Opinion

Mocking rights, as usual

An Iranian woman originally sentenced to be stoned to death for adultery will instead be hanged today, officials in Tehran have announced.

That’s more than a little ironic: Iran, along with that other pillar of feminism, Saudi Arabia, is about to be elected to a new UN super-agency devoted to — yes — women’s rights.

The two Muslim nations are unopposed in next week’s elections for membership in the group, which consolidates four entities devoted to women’s issues into a single agency and elevates it politically within the world body.

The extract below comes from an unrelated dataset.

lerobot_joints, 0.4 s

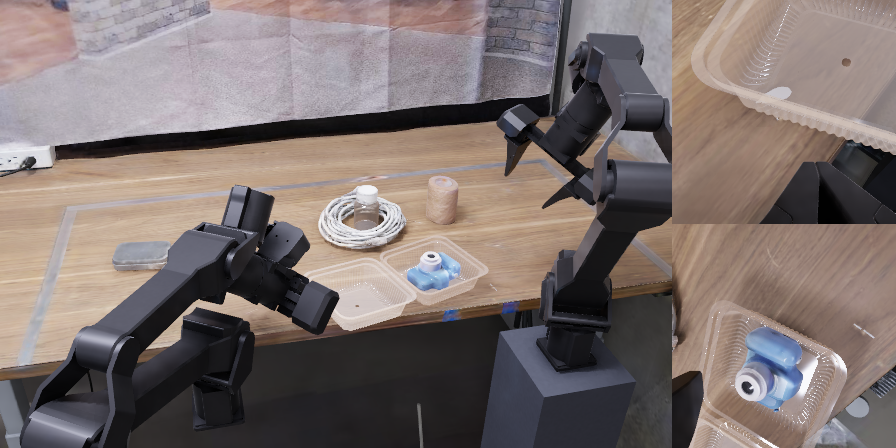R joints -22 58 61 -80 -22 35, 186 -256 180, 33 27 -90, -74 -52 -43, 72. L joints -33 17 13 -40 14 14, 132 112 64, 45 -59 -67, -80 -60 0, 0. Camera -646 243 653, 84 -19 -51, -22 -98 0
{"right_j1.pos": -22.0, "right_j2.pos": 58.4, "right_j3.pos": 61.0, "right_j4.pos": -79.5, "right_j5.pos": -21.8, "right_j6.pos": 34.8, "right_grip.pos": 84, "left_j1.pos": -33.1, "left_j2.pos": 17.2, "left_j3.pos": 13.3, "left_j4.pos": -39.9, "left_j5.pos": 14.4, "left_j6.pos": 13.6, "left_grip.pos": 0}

As a protest letter from 214 local dissidents notes, women in Iran “lack the ability to choose their husbands, have no independent right to education after marriage, no right to divorce, no right to child custody, no protection from violent treatment in public spaces . . . and are arrested, beaten and imprisoned for peacefully seeking to change such laws.”

In Saudi Arabia, according to Human Rights Watch, the government “recognizes filial disobedience as a crime and denies an adult woman the right to live on her own and marry of her own free will” — among many other religiously based abuses.

Not that any of this should surprise: The United Nations, after all, is the same place that has tasked Libya with investigating human-rights abuses.

A cesspool of hypocrisy, in other words, that serves no useful purpose.

And whose presence within America’s borders remains an affront to those who are genuinely concerned with protesting human rights and ensuring global peace and security.